Jesus-Darsteller: Vergebung macht die Welt zum besseren Ort

Der Bayerische Rundfunk zeigt am 1. Weihnachtsfeiertag den zweiteiligen Film „Ihr Name war Maria“. Darin spielt Andreas Pietschmann Jesus. pro hat mit ihm über Jesus als Vorbild und seine kritische Sicht auf die Kirche in der heutigen Gesellschaft gesprochen.
Von PRO
Der gebürtige Würzburger spielte am Theater und wirkte in Fernseh- und Kinoproduktionen mit

pro: Sie stellen in „Ihr Name war Maria“ Jesus dar. Welche Rolle spielt Jesus in Ihrem Leben?

Andreas Pietschmann: Ich bin in einer großen Familie katholisch aufgewachsen, war Messdiener und habe diesen Glauben kennengelernt. Er spielt keine alltägliche Rolle in meinem Leben. Allerdings begegnet Jesus Christus einem immer wieder. Er ist eine ganz besondere Figur, die wie keine andere unsere Gesellschaft, unsere ganze Erde im Lauf der letzten 2.000 Jahre geprägt, die Menschen beeinflusst und Dinge verändert hat. Für mich ist es weniger interessant, ob seine Geschichte wahr ist und ob er wirklich der Sohn Gottes ist. Für mich ist er einfach eine Figur, die da ist. Ich habe keine andere Figur gefunden, die so zum Vorbild taugt wie Jesus. Wenn ich mir vergegenwärtige und lese, was er gesagt hat, was er vorhatte und forderte, sind das unheimlich viele schöne, beeindruckende Dinge.

Glauben Sie, dass Jesus gelebt hat?

Absolut. Ich glaube, dass es Jesus Christus gegeben hat.

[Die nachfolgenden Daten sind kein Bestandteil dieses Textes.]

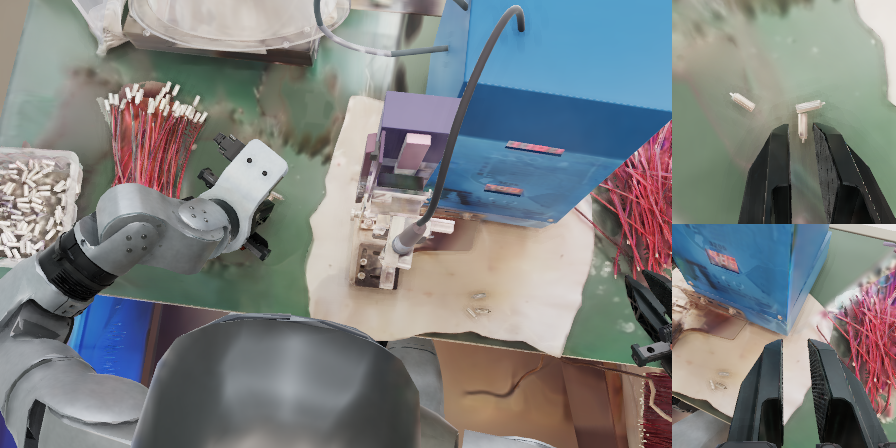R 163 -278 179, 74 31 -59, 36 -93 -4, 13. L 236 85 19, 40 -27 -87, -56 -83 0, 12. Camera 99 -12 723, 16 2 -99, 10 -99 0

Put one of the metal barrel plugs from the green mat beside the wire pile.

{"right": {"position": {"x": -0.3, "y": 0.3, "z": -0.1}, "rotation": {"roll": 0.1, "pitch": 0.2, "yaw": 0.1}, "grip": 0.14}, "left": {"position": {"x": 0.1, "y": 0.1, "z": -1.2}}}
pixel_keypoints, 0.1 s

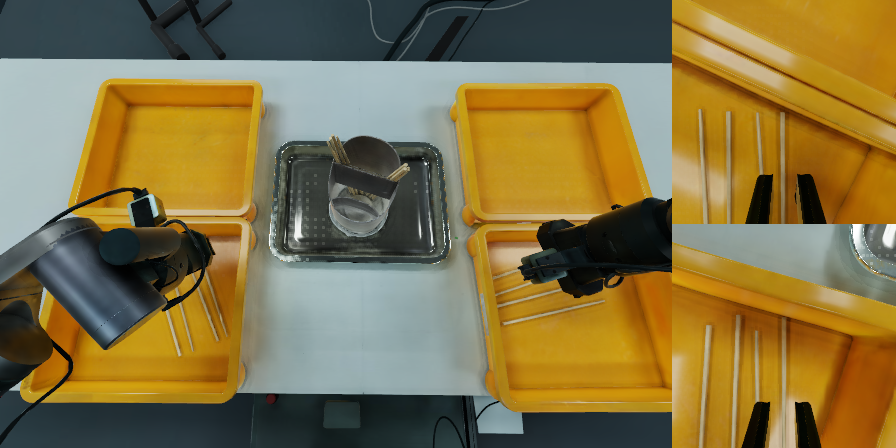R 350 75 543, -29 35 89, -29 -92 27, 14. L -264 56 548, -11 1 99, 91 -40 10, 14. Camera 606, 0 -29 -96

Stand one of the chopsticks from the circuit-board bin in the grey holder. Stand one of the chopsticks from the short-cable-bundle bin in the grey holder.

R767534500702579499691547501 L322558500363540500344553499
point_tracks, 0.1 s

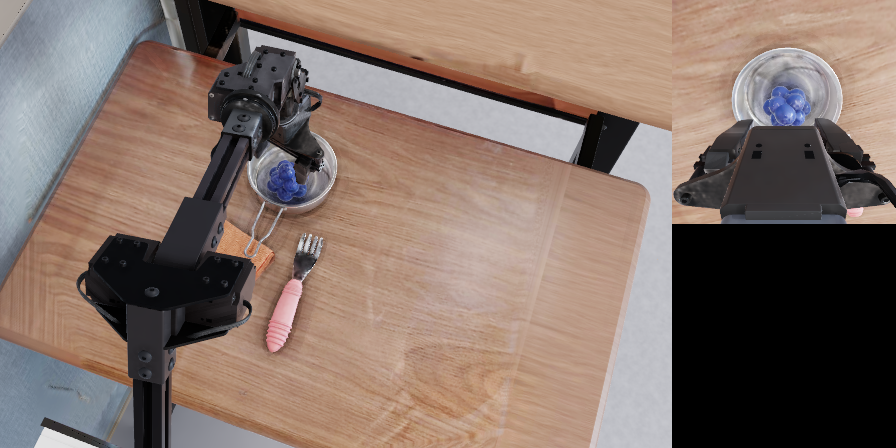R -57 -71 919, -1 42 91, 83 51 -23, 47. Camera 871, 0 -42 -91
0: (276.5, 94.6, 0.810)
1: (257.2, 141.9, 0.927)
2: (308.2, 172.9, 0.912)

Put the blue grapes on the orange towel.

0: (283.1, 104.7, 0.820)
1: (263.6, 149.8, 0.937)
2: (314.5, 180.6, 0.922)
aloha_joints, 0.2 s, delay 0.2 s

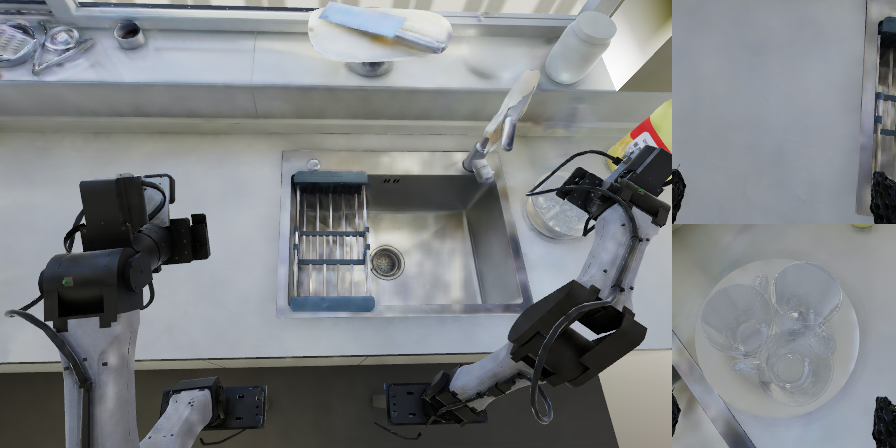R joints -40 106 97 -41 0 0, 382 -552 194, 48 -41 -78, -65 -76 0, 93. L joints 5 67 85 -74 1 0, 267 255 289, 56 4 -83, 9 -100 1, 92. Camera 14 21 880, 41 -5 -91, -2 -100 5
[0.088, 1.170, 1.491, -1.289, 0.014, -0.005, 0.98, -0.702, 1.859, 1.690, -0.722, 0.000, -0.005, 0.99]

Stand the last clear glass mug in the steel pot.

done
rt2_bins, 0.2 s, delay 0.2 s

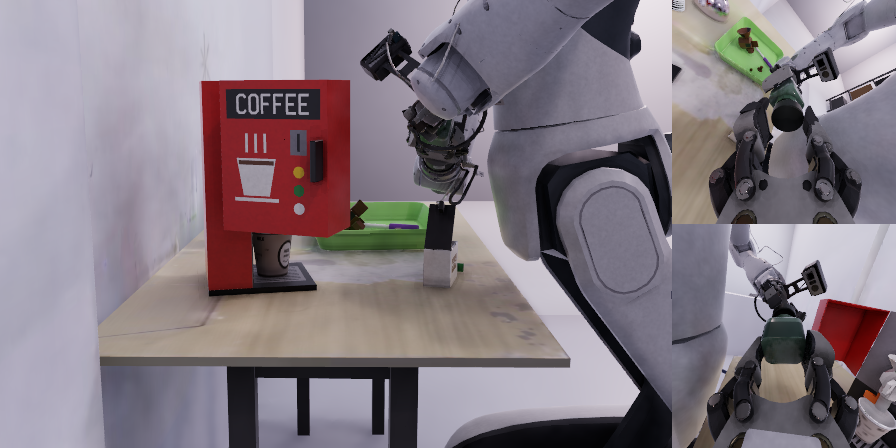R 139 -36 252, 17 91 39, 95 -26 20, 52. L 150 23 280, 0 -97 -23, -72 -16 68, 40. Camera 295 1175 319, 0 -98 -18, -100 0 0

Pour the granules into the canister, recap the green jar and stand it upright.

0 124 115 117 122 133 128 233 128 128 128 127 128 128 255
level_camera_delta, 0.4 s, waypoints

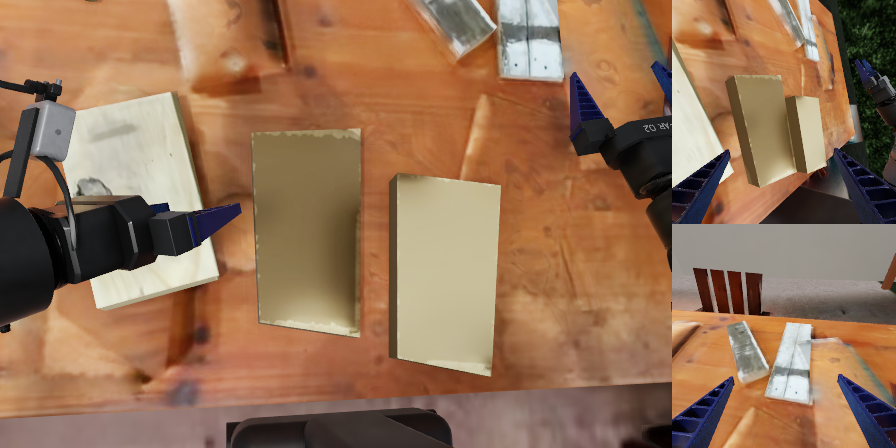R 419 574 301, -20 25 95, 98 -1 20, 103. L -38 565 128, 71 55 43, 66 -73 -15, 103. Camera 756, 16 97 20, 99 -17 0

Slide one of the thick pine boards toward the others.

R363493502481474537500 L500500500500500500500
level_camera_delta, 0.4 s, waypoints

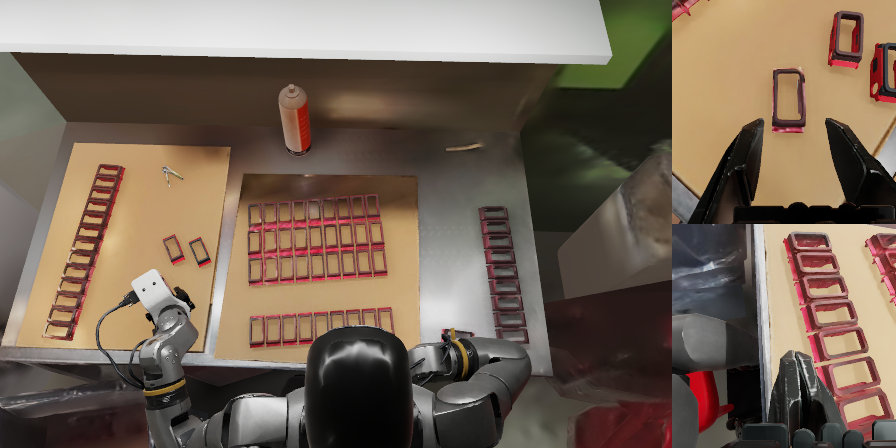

Ich glaube nicht, dass er eine Erfindung war. Ich bin ein Mensch, der bereit ist, zu glauben und zu akzeptieren, dass sich bestimmte Dinge mit dem Menschenverstand und von der Wissenschaft nicht erklären lassen. Daher ist mir bewusst, dass manches, was mir in meinem eigenen Leben widerfahren ist, nicht unbedingt mein Verdienst ist, oder Zufall oder Glück. Ich empfinde und betrachte es als Geschenk.

Sie hatten mit 19 Jahren einen schweren Unfall. Hat der Ihr Gottesbild verändert?

Der Unfall hat mein Bewusstsein verändert, vor allem in Bezug auf die Wertschätzung dieses Lebens. Ich bin mir durchaus bewusst, dass das ein Unfall war, der auch wesentlich schlimmer hätte ausgehen und der mein Leben hätte beenden können. Dass ich überlebt habe, habe ich immer als Geschenk, als zweite Chance empfunden, und damit auch als Aufgabe. Es gibt einen Grund, warum ich noch da bin und weitermachen kann. Ich rufe mir das immer wieder ins Bewusstsein. Viele Dinge, die einem im Leben passieren, sind Geschenke. Ich kann nicht alles beeinflussen. Das heißt aber nicht, dass ich mich bequem zurücklehne, alles passieren lasse und sagen kann, ich habe ja sowieso keinen Einfluss darauf.

Was würde sich verändern, wenn die Worte Jesu mehr Bedeutung in der Gesellschaft hätten, von Menschen gehört und gelebt würden?

Ich kann es nicht wirklich berechnen, was es verändern würde und wie das Leben wäre. Ich habe nur – neben vielen anderen Prinzipien, die Religionen fordern – das Prinzip der Vergebung als ein ganz tolles, sinnvolles und schenkendes Prinzip wahrgenommen. Jeder ist bestimmt in die Situation gekommen, Mist gebaut zu haben und war froh darum, eine zweite Chance zu bekommen. Wenn das in der Gesellschaft eine größere Rolle spielen würde und in der Art und Weise, wie Menschen, Völker und Religionen miteinander umgehen, wäre die Welt ein besserer Ort. Das gefällt mir am christlichen Glauben, aber auch bei den anderen Religionen, in denen das vorkommt.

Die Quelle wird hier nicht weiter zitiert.